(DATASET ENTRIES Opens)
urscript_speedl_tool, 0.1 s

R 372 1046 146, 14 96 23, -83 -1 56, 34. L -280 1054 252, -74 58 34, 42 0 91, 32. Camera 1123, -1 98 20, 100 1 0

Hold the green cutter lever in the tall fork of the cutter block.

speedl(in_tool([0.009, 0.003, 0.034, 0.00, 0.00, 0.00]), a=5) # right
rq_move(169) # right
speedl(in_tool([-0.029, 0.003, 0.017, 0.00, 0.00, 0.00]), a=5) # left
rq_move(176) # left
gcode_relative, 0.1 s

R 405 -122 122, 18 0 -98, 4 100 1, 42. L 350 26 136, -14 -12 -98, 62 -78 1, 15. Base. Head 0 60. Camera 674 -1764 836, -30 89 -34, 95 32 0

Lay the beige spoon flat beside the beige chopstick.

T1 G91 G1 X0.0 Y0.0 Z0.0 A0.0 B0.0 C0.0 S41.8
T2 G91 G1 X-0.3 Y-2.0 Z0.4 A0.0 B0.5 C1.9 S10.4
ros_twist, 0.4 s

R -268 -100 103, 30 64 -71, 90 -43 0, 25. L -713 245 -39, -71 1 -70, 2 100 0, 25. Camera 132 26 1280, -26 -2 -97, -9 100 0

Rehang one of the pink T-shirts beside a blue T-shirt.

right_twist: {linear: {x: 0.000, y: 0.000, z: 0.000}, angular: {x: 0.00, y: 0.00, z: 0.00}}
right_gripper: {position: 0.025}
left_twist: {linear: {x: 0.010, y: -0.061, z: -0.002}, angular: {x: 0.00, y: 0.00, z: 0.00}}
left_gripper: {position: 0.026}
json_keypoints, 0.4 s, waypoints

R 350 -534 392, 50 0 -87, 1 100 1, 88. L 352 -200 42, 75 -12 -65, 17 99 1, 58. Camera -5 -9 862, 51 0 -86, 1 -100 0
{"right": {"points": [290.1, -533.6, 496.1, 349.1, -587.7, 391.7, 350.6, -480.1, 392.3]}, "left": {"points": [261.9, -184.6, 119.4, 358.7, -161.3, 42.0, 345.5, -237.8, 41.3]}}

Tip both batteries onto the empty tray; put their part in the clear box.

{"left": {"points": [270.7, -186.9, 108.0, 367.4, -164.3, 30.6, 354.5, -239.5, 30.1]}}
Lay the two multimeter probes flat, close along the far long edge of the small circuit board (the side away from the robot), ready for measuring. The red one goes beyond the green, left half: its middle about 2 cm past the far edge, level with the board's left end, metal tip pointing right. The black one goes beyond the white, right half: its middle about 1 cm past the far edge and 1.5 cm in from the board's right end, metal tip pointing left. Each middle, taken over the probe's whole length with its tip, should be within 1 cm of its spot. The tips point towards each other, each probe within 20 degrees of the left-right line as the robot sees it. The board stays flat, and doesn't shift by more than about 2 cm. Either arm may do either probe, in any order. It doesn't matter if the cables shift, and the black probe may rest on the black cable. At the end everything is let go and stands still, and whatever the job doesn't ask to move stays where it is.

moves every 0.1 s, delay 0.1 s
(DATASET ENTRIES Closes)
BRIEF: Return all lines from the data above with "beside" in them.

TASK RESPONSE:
Lay the beige spoon flat beside the beige chopstick.
Rehang one of the pink T-shirts beside a blue T-shirt.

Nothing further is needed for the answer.